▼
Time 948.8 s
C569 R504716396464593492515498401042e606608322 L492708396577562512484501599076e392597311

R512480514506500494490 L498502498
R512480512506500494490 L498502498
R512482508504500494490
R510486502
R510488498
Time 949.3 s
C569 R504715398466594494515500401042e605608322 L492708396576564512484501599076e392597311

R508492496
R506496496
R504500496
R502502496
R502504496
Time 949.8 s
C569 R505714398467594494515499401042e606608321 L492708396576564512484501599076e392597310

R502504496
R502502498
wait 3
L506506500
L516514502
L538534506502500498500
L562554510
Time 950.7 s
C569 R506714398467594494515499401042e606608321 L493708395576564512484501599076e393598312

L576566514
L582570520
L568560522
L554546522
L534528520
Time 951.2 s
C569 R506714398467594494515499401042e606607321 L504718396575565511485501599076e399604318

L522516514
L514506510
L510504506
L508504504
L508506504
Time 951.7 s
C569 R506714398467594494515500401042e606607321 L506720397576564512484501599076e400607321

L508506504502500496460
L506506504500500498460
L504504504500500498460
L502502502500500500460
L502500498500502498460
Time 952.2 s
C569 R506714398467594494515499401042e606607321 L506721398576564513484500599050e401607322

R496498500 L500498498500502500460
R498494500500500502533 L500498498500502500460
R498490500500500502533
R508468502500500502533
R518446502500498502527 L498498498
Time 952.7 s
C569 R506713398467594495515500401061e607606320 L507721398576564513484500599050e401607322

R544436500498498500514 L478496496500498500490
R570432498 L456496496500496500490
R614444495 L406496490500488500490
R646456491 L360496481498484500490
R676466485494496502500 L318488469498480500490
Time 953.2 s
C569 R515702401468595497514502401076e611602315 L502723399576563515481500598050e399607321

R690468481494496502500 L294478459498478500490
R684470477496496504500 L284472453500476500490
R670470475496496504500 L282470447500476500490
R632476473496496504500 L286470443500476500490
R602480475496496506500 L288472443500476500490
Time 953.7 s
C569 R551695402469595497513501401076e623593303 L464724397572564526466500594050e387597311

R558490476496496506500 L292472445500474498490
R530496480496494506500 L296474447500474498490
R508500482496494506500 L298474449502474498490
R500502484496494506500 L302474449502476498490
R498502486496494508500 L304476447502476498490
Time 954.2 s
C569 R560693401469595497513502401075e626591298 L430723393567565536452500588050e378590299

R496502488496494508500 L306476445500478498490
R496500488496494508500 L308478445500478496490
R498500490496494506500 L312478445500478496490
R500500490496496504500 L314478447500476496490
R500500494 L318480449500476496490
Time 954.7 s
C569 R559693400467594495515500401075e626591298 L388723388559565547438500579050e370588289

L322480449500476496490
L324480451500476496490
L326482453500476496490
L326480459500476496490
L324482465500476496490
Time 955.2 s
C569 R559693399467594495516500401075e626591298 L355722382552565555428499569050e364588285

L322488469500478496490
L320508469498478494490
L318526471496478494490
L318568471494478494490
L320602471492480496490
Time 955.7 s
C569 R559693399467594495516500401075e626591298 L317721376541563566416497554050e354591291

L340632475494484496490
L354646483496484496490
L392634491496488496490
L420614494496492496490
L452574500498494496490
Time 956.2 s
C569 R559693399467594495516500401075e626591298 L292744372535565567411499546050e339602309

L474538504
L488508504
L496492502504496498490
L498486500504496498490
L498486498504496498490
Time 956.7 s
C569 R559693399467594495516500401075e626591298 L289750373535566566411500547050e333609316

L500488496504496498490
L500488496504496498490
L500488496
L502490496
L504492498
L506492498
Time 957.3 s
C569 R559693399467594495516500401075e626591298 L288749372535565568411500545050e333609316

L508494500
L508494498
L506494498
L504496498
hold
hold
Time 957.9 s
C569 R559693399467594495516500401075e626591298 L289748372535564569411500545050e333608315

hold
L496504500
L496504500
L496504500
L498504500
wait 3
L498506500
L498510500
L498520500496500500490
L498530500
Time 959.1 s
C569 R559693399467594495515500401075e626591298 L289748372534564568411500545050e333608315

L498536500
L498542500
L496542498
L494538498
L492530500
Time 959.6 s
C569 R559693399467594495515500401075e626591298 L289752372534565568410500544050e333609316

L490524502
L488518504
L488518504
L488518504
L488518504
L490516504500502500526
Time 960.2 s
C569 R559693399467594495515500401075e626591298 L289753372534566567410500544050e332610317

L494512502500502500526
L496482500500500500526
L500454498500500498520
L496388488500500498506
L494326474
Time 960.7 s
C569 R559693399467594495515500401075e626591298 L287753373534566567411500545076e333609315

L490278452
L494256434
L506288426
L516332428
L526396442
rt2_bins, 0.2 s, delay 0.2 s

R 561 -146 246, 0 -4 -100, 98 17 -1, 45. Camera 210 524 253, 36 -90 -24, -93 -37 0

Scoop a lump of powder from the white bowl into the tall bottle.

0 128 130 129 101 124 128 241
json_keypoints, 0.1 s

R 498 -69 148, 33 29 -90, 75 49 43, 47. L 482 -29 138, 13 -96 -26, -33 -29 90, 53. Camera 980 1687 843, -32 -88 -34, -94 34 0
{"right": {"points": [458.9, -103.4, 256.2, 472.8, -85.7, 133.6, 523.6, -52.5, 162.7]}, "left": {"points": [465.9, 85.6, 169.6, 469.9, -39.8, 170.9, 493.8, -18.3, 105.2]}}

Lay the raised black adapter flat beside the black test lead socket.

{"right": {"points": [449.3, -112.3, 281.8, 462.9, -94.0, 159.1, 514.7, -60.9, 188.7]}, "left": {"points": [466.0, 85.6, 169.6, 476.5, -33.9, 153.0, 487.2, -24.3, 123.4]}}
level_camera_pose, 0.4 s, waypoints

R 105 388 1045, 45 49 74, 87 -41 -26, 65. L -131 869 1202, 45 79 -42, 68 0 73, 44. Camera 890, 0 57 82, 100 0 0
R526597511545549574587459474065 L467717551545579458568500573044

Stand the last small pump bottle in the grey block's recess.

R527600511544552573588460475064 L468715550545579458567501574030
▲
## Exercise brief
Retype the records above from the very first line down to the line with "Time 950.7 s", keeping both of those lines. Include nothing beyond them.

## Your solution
Time 948.8 s
C569 R504716396464593492515498401042e606608322 L492708396577562512484501599076e392597311

R512480514506500494490 L498502498
R512480512506500494490 L498502498
R512482508504500494490
R510486502
R510488498
Time 949.3 s
C569 R504715398466594494515500401042e605608322 L492708396576564512484501599076e392597311

R508492496
R506496496
R504500496
R502502496
R502504496
Time 949.8 s
C569 R505714398467594494515499401042e606608321 L492708396576564512484501599076e392597310

R502504496
R502502498
wait 3
L506506500
L516514502
L538534506502500498500
L562554510
Time 950.7 s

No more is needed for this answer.